Art. 1º São atividades privativas de advocacia:
I – a postulação a órgão do Poder Judiciário e aos juizados especiais;
Art. 3º O exercício da atividade de advocacia no território brasileiro e a denominação de advogado são privativos dos inscritos na Ordem dos Advogados do Brasil (OAB).
Art. 4º São nulos os atos privativos de advogado praticados por pessoa não inscrita na OAB, sem prejuízo das sanções civis, penais e administrativas.

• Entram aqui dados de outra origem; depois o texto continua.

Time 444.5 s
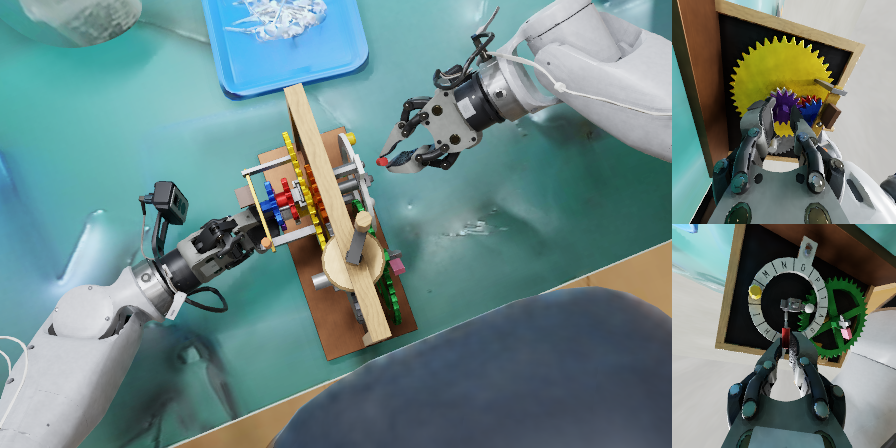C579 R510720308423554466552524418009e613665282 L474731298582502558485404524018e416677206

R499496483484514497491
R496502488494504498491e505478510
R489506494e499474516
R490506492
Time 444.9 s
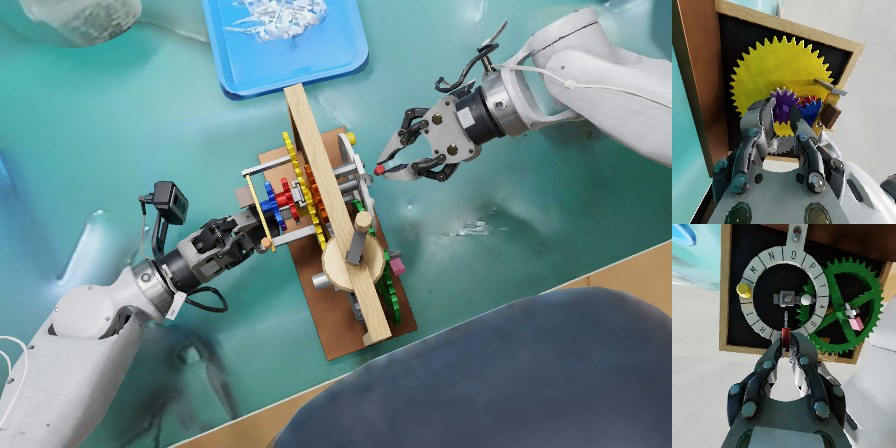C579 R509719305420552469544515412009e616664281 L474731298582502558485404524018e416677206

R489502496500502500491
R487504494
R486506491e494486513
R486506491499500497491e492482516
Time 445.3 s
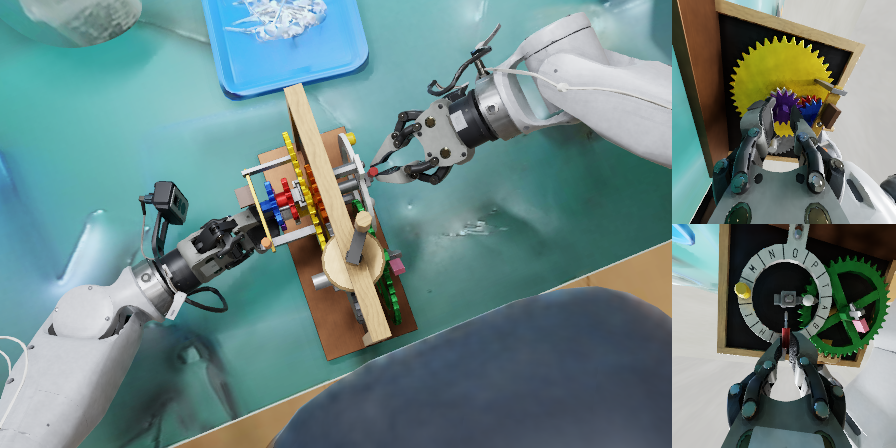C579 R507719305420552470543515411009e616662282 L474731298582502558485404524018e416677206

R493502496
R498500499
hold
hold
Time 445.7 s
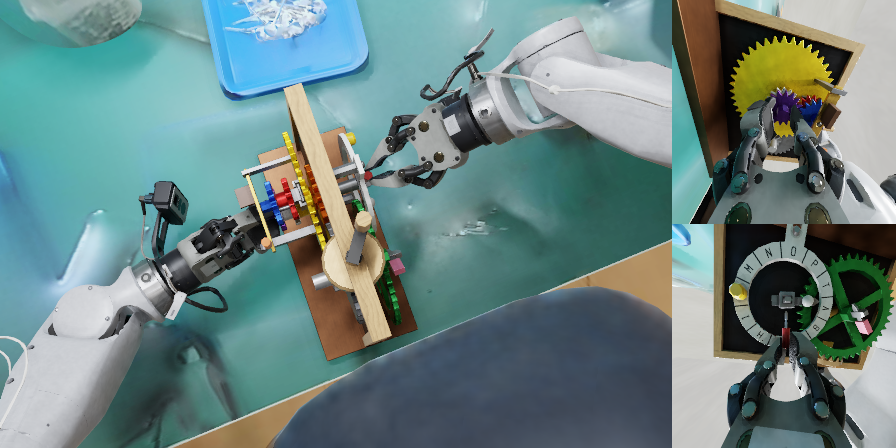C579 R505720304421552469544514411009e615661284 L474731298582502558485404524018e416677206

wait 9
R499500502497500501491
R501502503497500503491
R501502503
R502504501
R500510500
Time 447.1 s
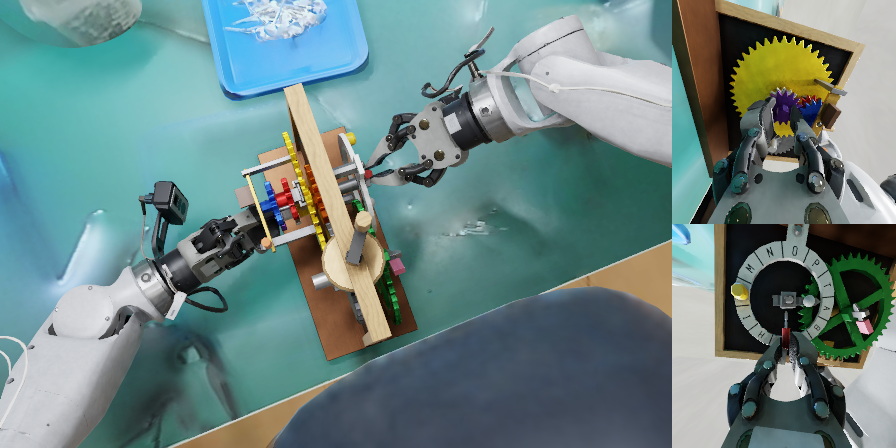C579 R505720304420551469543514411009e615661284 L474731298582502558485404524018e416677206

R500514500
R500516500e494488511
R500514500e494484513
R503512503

No mesmo sentido, prevê o art. 103 da Lei nº 13.105, de 16 de março de 2015 (“Código de Processo Civil”), que a representação, em juízo, de qualquer sujeito deve ser exercida por advogado regularmente constituído.
Art. 103. A parte será representada em juízo por advogado regularmente inscrito na Ordem dos Advogados do Brasil.
Por outro lado, a legitimidade ativa diz respeito à legitimidade para determinada pessoa física ou jurídica figurar como autor de demanda judicial, quebrando a inércia da jurisdição. A legitimidade ativa decorre do princípio da tutela jurisdicional, previsto no art. 5º, inc. XXXV da Constituição da República Federativa do Brasil de 1988 (“Constituição Federal”), prevendo que toda e qualquer ameaça de lesão a direito será apreciada pelo judiciário.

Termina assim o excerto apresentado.